La mandíbula de Anna casi cae al suelo.

―¿Disculpe?

―Usted misma dijo que estuvo en prisión.

Ella cierra los puños con fuerza mientras hace respiraciones lentas para calmarse.

―Usted no sabe los motivos por los cuales estuve en prisión ―gruñe―. Así que no puede juzgarme.

―¿Y puede hacerlo usted?

―Sí, sí que puedo, porque lo he investigado junto a mi mejor amiga. Nunca ha hecho nada bueno. Todo es para su propio beneficio, y un rey no debería ser así. Si yo tuviera el poder que tiene usted, no lo malgastaría haciendo un mal uso de él. Está todo el tiempo encerrado entre cosas de lujo que no ve la pobreza aunque la tenga frente a los ojos. Por eso creo que será un horrible rey. Usted no tiene corazón.

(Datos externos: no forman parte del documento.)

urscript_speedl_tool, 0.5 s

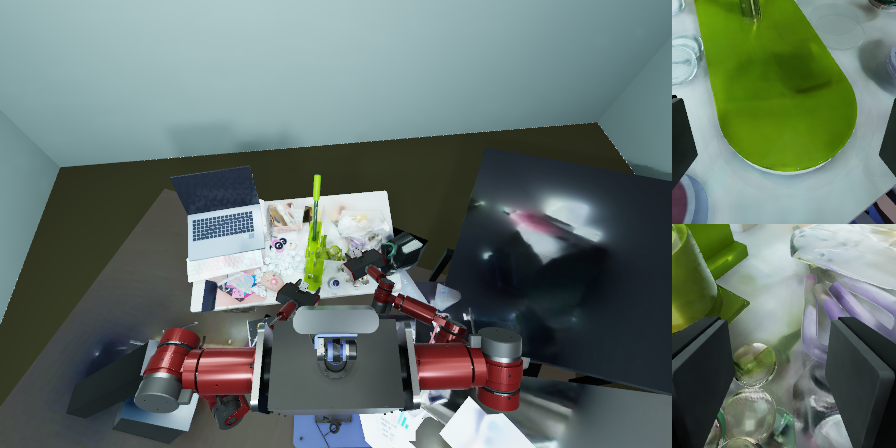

Charles aprieta con fuerza la mandíbula, mirándola fijamente. Sus ojos son verdes, dos verdes impactantes, astutos y peligrosos. Los cláxones siguen sonando ¿Qué gana él dejando que esa mujer le grite en público? Nada ¿Y por qué no la ha detenido? Fácil. Ella le ha picado en donde le duele: su orgullo.

―Va a arrepentirse de esto ―dice, y comienza a caminar lejos del taxi. Comienza a marcar a prisa el número de Perkins, uno de los choferes de la familia. Estará allí en minutos y no tendría que soportar más a esa loca mujer.

―¡Y sostengo todo lo que dije! ―grita ella, viéndolo marchar―. Es una pieza barata bañada en vanidad, presuntuosidad y egocentrismo.

Charles extiende la mano hacia arriba, agitándola, en una seña que sólo podía representar una petición para que hiciera silencio.

―¡Y no es ni un poco caballeroso! ―ruge―. ¡La caballerosidad ya es un arte muerto que nadie quiere apreciar! ¡Póngame un impuesto, labrador! ¡Cretino egoísta! ¡Príncipe de la inmunda vanidad! Todos nos iremos al infierno si llega a ponerse la corona del rey.

Él se gira, desafiante.

―Entonces estarás rogándome para meterte una noche en mi cama, porque las mujeres que lo hacen siempre se llevan una buena tajada de mi billetera.

―Follarás a tu boca, ¡brabucón!

Anna se da la vuelta, caminando hacia el taxi, frustrada interiormente. Bocaza floja, se recriminó. Soy la ostia cuando me enojo. Van a meterme a la cárcel.

Entra al taxi y parte de inmediato, deseando no haber ido a trabajar en primer lugar.